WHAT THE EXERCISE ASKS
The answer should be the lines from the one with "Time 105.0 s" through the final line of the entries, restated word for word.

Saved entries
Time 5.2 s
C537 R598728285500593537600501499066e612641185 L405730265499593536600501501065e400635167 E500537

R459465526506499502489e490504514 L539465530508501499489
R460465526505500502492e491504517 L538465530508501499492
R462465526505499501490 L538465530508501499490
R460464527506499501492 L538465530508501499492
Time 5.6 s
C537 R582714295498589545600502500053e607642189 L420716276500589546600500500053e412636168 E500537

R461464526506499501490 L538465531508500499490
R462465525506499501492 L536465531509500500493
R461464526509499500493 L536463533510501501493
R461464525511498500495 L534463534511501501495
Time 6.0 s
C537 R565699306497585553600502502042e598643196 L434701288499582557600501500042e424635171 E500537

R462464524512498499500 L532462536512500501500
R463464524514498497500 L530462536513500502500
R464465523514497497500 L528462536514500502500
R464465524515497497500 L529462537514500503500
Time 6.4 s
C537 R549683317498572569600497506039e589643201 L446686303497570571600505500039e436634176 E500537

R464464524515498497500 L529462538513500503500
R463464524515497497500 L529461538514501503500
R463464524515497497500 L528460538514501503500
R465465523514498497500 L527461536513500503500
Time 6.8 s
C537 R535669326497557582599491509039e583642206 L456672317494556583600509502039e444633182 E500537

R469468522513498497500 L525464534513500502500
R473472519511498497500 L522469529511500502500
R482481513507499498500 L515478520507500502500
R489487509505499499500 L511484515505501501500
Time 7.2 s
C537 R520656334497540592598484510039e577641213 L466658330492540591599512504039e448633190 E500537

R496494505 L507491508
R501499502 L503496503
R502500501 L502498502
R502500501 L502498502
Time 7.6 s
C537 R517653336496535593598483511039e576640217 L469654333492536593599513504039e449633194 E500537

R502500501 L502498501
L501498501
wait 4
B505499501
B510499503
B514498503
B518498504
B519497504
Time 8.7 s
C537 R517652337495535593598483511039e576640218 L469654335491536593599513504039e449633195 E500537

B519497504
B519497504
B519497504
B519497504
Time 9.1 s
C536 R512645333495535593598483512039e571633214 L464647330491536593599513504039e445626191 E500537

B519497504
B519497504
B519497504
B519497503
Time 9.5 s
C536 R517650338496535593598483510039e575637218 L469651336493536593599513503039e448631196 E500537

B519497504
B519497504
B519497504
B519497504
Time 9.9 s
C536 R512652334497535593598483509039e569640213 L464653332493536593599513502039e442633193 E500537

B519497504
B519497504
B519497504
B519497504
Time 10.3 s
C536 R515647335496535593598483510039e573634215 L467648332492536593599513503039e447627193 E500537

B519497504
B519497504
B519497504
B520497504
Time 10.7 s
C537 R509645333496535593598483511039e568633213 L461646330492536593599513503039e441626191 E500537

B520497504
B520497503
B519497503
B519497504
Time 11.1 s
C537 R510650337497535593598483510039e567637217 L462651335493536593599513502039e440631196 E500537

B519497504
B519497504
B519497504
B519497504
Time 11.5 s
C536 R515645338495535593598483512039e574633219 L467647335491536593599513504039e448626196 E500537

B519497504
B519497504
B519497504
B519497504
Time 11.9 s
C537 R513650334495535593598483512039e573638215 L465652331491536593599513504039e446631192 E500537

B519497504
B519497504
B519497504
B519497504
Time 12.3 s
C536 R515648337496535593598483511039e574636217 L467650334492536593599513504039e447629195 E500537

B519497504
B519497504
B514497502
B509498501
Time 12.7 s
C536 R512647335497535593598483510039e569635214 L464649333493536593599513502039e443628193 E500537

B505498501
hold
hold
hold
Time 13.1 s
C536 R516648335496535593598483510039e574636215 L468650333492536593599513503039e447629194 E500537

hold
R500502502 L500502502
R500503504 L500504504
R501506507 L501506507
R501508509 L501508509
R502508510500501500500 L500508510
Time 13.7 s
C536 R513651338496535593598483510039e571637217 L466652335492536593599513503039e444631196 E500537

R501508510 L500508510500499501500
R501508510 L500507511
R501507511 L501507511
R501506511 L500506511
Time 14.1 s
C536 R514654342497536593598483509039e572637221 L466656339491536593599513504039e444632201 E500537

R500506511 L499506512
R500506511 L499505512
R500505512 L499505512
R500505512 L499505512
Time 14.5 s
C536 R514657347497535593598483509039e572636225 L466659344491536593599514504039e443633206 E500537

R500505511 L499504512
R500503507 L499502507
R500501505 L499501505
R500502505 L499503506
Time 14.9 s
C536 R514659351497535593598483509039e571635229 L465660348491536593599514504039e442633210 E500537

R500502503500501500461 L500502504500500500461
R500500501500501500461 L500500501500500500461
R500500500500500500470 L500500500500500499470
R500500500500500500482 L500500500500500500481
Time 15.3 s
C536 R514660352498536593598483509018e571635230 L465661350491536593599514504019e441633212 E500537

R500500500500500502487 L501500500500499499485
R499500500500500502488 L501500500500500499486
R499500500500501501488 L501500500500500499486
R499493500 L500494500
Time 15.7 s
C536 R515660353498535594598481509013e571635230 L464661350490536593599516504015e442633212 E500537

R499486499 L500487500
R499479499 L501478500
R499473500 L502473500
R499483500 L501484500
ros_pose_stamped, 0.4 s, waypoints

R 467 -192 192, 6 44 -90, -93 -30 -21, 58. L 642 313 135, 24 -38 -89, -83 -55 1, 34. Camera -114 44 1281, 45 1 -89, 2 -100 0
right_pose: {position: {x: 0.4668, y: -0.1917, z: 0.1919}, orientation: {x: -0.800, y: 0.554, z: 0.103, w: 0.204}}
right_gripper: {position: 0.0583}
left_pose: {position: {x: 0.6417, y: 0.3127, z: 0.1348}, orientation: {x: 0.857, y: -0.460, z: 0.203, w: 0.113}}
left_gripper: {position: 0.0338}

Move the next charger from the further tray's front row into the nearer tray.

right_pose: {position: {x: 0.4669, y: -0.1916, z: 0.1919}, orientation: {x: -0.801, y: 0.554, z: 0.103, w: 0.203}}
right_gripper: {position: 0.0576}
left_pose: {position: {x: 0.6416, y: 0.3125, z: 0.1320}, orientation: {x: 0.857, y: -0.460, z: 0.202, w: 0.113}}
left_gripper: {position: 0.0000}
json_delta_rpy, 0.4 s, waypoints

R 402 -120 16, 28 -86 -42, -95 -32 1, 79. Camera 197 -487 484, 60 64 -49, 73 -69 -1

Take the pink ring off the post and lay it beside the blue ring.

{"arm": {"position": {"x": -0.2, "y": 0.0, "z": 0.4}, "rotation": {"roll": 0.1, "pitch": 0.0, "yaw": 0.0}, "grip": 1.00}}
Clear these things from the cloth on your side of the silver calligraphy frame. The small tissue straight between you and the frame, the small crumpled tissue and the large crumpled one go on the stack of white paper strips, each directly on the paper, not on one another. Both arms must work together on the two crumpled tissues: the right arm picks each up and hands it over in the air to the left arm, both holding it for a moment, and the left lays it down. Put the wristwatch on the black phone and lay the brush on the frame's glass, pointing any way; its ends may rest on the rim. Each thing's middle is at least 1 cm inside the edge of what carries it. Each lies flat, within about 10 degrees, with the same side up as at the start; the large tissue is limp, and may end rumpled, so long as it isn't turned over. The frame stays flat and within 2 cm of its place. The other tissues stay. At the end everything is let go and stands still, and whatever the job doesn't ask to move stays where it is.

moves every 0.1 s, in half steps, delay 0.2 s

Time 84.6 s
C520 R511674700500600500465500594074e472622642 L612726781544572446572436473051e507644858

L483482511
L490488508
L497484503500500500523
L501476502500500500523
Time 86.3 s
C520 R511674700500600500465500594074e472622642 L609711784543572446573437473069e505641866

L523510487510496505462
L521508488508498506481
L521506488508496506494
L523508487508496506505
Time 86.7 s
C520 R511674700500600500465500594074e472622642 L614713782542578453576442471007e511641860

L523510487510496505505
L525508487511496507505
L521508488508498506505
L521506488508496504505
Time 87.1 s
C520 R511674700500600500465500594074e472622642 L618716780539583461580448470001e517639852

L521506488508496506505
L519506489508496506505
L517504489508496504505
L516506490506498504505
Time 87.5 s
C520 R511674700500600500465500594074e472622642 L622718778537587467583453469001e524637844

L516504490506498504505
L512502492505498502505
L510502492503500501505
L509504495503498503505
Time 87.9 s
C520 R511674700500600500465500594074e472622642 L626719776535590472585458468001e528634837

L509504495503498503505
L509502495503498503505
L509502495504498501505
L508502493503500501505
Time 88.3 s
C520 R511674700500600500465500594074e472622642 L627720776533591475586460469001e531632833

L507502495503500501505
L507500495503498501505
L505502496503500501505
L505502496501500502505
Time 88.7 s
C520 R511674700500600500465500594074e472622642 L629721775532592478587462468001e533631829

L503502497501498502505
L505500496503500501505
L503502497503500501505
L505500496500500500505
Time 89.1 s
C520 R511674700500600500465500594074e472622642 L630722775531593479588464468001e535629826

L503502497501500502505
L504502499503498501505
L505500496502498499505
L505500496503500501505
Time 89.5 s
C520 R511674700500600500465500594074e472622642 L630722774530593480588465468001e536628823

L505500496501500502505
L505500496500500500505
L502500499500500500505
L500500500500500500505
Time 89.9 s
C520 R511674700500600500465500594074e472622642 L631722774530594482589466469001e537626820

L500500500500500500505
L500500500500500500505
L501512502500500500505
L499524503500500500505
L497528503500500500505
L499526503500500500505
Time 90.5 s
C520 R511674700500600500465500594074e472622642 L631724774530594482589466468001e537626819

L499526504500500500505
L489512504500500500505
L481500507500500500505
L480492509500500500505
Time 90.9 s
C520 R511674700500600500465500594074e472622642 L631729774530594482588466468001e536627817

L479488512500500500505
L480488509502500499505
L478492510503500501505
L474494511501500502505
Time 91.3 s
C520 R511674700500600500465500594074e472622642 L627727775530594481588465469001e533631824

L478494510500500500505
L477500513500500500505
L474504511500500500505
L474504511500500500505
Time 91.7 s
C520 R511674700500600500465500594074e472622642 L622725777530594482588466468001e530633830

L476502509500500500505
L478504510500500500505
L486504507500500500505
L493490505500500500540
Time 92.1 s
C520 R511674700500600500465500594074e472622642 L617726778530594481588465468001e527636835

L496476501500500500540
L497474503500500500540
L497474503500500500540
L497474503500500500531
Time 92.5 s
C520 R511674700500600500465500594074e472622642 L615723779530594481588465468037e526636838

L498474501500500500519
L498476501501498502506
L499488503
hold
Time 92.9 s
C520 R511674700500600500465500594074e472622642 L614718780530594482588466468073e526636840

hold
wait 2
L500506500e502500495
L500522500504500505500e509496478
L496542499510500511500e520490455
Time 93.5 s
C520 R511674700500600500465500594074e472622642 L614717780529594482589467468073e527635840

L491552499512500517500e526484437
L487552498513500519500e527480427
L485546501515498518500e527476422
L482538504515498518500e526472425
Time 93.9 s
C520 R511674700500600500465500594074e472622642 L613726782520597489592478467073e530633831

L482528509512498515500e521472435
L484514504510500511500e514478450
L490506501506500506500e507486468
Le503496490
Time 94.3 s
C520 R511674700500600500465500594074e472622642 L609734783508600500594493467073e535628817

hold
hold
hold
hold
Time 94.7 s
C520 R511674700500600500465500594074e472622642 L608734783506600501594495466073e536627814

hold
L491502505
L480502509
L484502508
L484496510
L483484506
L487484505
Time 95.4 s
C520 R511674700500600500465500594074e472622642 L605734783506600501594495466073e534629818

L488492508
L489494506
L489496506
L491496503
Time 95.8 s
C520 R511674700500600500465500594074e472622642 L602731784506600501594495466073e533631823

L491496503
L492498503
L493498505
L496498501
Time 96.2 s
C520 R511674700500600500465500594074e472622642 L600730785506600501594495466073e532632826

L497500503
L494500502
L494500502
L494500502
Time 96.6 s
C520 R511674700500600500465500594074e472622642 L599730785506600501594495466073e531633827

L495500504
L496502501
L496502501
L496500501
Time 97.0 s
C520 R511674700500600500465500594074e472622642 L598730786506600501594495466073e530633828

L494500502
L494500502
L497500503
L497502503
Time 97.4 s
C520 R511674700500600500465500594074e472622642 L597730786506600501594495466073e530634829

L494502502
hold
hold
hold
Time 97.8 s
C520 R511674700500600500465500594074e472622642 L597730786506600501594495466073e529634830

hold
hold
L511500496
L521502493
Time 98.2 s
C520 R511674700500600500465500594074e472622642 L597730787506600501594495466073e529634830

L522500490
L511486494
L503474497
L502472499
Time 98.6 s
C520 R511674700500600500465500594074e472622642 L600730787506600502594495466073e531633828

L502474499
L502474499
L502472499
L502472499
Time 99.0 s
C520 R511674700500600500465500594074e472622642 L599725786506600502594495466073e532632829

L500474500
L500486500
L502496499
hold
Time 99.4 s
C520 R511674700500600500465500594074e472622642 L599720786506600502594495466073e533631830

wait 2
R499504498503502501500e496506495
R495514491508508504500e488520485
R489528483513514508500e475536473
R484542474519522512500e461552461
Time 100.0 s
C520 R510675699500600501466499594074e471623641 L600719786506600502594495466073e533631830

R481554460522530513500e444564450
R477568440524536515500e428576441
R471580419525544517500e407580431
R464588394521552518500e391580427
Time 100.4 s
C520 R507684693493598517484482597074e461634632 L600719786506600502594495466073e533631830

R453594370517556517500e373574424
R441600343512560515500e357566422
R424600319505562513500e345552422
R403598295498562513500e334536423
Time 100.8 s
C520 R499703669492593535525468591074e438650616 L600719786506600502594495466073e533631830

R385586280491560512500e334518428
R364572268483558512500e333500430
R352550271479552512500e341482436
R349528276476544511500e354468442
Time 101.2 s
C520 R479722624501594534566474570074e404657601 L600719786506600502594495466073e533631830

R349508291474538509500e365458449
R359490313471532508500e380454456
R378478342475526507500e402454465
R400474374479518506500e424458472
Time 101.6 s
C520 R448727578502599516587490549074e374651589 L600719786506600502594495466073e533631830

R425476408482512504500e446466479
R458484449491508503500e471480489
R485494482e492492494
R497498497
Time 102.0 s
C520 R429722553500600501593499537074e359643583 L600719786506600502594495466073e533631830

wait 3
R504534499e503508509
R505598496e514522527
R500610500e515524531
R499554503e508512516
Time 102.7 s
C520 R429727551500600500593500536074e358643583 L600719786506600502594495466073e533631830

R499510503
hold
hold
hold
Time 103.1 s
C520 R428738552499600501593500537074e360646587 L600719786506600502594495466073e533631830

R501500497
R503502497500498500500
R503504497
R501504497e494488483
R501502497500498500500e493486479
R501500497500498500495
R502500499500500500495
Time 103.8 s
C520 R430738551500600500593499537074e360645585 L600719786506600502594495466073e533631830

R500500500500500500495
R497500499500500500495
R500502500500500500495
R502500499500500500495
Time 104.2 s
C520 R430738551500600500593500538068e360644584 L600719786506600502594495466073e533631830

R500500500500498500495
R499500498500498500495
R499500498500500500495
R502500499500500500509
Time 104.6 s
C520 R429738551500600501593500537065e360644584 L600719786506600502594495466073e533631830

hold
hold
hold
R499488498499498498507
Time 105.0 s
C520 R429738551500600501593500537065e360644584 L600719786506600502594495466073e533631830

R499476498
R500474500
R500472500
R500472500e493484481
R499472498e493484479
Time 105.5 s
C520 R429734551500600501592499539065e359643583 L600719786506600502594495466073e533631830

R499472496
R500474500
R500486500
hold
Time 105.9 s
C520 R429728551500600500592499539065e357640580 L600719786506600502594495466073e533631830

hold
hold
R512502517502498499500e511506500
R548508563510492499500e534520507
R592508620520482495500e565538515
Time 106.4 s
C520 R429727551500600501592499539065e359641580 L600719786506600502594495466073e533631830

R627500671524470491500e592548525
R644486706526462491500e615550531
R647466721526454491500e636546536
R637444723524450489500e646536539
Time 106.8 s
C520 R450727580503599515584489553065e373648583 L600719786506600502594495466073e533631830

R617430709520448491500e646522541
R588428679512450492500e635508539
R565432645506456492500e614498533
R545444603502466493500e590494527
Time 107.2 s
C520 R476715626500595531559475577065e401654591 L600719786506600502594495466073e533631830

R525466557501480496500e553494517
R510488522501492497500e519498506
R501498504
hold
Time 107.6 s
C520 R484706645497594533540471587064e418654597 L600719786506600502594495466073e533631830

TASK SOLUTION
Time 105.0 s
C520 R429738551500600501593500537065e360644584 L600719786506600502594495466073e533631830

R499476498
R500474500
R500472500
R500472500e493484481
R499472498e493484479
Time 105.5 s
C520 R429734551500600501592499539065e359643583 L600719786506600502594495466073e533631830

R499472496
R500474500
R500486500
hold
Time 105.9 s
C520 R429728551500600500592499539065e357640580 L600719786506600502594495466073e533631830

hold
hold
R512502517502498499500e511506500
R548508563510492499500e534520507
R592508620520482495500e565538515
Time 106.4 s
C520 R429727551500600501592499539065e359641580 L600719786506600502594495466073e533631830

R627500671524470491500e592548525
R644486706526462491500e615550531
R647466721526454491500e636546536
R637444723524450489500e646536539
Time 106.8 s
C520 R450727580503599515584489553065e373648583 L600719786506600502594495466073e533631830

R617430709520448491500e646522541
R588428679512450492500e635508539
R565432645506456492500e614498533
R545444603502466493500e590494527
Time 107.2 s
C520 R476715626500595531559475577065e401654591 L600719786506600502594495466073e533631830

R525466557501480496500e553494517
R510488522501492497500e519498506
R501498504
hold
Time 107.6 s
C520 R484706645497594533540471587064e418654597 L600719786506600502594495466073e533631830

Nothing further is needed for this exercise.